This is the code to get the links:
private List<string> getLinks(HtmlAgilityPack.HtmlDocument document)
{
List<string> mainLinks = new List<string>();
var linkNodes = document.DocumentNode.SelectNodes("//a[@href]");
if (linkNodes != null)
{
foreach (HtmlNode link in linkNodes)
{
var href = link.Attributes["href"].Value;
mainLinks.Add(href);
}
}
return mainLinks;
}
Sometimes the links im getting are starting like "/" or:
"/videos?feature=mh" Or "//www.youtube.com/my_videos_upload"
Im not sure if just "/" meaning a proper site or a site that start with "/videoes?... Or "//www.youtube...
I need to get each time the links from a website that start with http or https maybe just www also count as a proper site. The question is what i define as a proper site address and a link and whats not ?
Im sure my getLinks function is not good the code is not the proper way it should be.

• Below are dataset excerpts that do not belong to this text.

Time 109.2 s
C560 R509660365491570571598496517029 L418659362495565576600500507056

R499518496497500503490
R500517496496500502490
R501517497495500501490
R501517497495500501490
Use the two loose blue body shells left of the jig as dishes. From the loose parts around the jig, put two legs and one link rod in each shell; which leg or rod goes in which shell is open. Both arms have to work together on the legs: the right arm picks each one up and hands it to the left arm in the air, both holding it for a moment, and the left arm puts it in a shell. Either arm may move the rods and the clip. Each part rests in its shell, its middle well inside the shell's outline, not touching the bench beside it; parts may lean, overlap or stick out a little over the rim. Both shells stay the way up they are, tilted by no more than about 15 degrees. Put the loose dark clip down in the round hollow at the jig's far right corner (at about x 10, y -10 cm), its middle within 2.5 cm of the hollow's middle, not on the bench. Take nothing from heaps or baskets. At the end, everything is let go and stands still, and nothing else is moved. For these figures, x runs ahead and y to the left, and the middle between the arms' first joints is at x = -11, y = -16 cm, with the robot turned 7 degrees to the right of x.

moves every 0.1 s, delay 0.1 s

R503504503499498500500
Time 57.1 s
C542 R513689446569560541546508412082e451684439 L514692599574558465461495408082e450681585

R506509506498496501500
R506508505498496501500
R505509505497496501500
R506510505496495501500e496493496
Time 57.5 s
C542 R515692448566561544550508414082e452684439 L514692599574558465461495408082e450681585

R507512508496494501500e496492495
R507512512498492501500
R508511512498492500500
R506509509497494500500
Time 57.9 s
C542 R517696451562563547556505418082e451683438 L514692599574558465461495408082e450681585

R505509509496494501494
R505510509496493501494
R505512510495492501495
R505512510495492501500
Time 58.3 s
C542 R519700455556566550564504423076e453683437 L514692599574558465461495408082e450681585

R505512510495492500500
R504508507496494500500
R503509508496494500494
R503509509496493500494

This is how im adding the links to the List:
private List<string> test(string url, int levels , DoWorkEventArgs eve)
{
HtmlAgilityPack.HtmlDocument doc;
HtmlWeb hw = new HtmlWeb();
List<string> webSites;// = new List<string>();
List<string> csFiles = new List<string>();
try
{
doc = hw.Load(url);
webSites = getLinks(doc);
webSites is a List After few times i see in the List sites like "/" or as above "//videoes... or "//www....